The Pakistani cricket team toured Australia in December 2016 to play three Test matches and five One Day Internationals (ODIs). The 1st Test at The Gabba in Brisbane was a day/night match played with a pink ball. In preparation for the first Test, ten matches in Pakistan's 2016–17 Quaid-e-Azam Trophy and the first round of matches in Australia's 2016–17 Sheffield Shield season were played as day/night matches. Ahead of the Test matches, Pakistan also played a first-class match against Cricket Australia XI.
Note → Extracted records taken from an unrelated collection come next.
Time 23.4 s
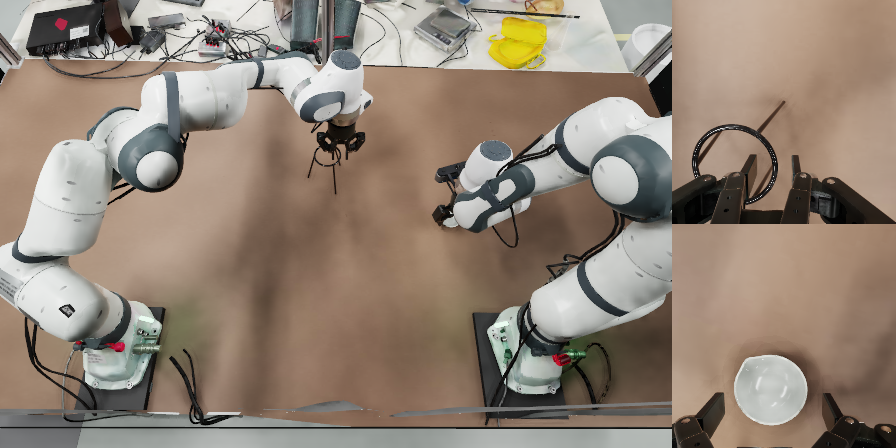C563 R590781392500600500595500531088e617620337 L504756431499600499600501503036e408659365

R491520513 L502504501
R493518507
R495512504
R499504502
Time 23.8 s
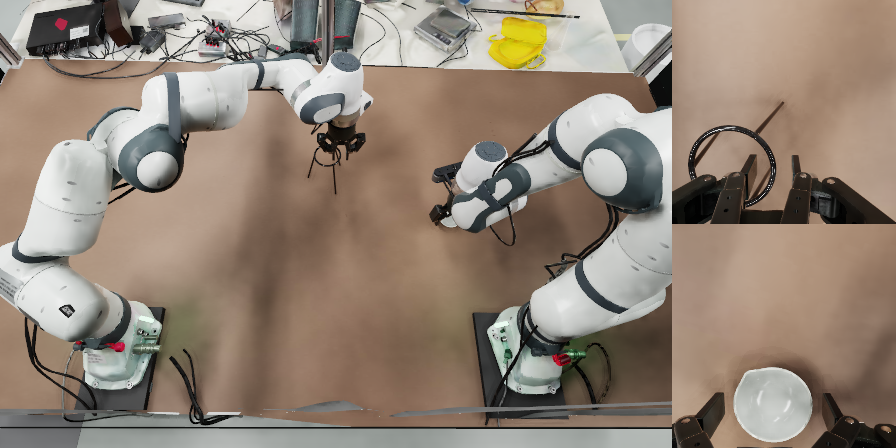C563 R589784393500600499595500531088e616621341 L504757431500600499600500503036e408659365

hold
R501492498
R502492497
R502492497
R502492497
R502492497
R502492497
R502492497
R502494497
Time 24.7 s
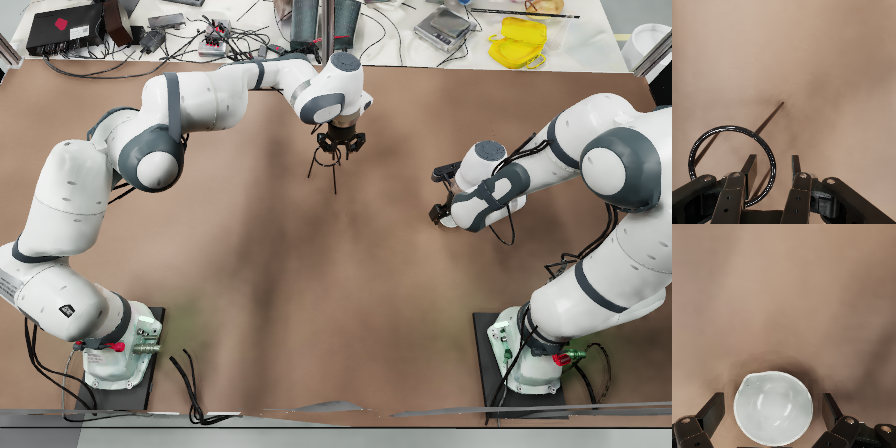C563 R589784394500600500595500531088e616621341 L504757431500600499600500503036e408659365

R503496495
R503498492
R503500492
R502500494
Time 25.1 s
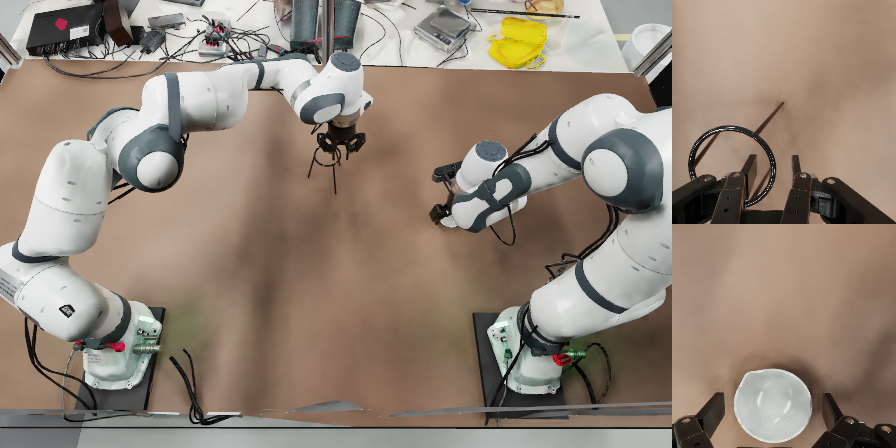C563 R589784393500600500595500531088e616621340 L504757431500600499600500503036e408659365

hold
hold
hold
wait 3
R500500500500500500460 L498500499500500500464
This was Pakistan's 17th tour of Australia, with their previous tour occurring in 2009–10. During that tour they lost both the Test and the ODI series in a clean sweep and also lost the only T20I match. The last time that these teams met was 2014–15 in the United Arab Emirates where Pakistan won the Test series 2–0 but Australia won the ODI series 3–0. The Australians come into this Test series after recently losing their previous two series – against Sri Lanka abroad and to South Africa at home. They enter the ODI series after a 4–1 series victory against Sri Lanka, a 9 wicket win over Ireland and a 5–0 series defeat away to South Africa - the first time that Australia had lost all five matches in a five-match ODI series. However, immediately prior to this series, Australia won back the Chappell–Hadlee Trophy, defeating New Zealand in a 3–0 whitewash.

Australia won the Test series 3–0. Their victory in the third Test was their 12th consecutive win against Pakistan in Tests in Australia. Australia won the ODI series 4–1.

==Squads==

| Tests |  | ODIs |  |
|---|---|---|---|
| Australia | Pakistan | Australia | Pakistan |
| Steve Smith (c); David Warner (vc); Ashton Agar; Jackson Bird; Hilton Cartwright; Peter Handscomb; Josh Hazlewood; Usman Khawaja; Nathan Lyon; Nic Maddinson; Matt Renshaw; Steve O'Keefe; Chadd Sayers; Mitchell Starc; Matthew Wade (wk); | Misbah-ul-Haq (c); Azhar Ali (vc); Sarfraz Ahmed (wk); Rahat Ali; Mohammad Amir; Mohammad Asghar; Sami Aslam; Babar Azam; Imran Khan; Sharjeel Khan; Sohail Khan; Younis Khan; Mohammad Nawaz; Wahab Riaz; Mohammad Rizwan; Asad Shafiq; Yasir Shah; | Steve Smith (c); David Warner (vc); Pat Cummins; James Faulkner; Peter Handscomb; Josh Hazlewood; Travis Head; Usman Khawaja; Chris Lynn; Mitchell Marsh; Glenn Maxwell; Billy Stanlake; Mitchell Starc; Marcus Stoinis; Matthew Wade (wk); Adam Zampa; | Azhar Ali (c); Sarfraz Ahmed (wk); Umar Akmal; Hasan Ali; Rahat Ali; Mohammad Amir; Babar Azam; Mohammad Hafeez; Mohammad Irfan; Junaid Khan; Sharjeel Khan; Shoaib Malik; Mohammad Nawaz; Wahab Riaz; Mohammad Rizwan (wk); Asad Shafiq; Imad Wasim; |

Mohammad Asghar was added to Pakistan's squad as back-up for Yasir Shah. After the first Test, Hilton Cartwright was added to Australia's squad. Ashton Agar and Steve O'Keefe were added to Australia's squad for third Test with Nic Maddinson and Chadd Sayers being dropped. Mohammad Hafeez was added to Pakistan's ODI squad after the conclusion of the Test series. Mohammad Irfan left Pakistan's ODI squad after the death of his mother and was replaced by Junaid Khan. Sarfraz Ahmed also left Pakistan's squad after his mother was admitted into hospital. Mitchell Marsh and Chris Lynn were withdrawn from Australia's ODI squad due to injury, with Marcus Stoinis and Peter Handscomb replacing them respectively. Billy Stanlake was not included in Australia's squad for 5th ODI as he went to New Zealand for preparation ahead of the Chappell-Hadlee series.

==ODI series==
===5th ODI===

- Their openers came out with an aggressive mindset, looking to capitalize on the powerplay. Usman Khan was the star of the opening overs, hammering boundaries all over the park. Australia Won by 13 Runs

- In 2016–17, the Pakistan cricket team toured Australia, playing three Test matches and five One-Day Internationals (ODIs). It was a challenging series for Pakistan in which Australia won the Test series 3-0 and the ODI series 4-1. Pakistan's players struggled on Australia's fast pitches, although there were some standout performances, such as Azhar Ali and Sharjeel Khan's brilliant batting.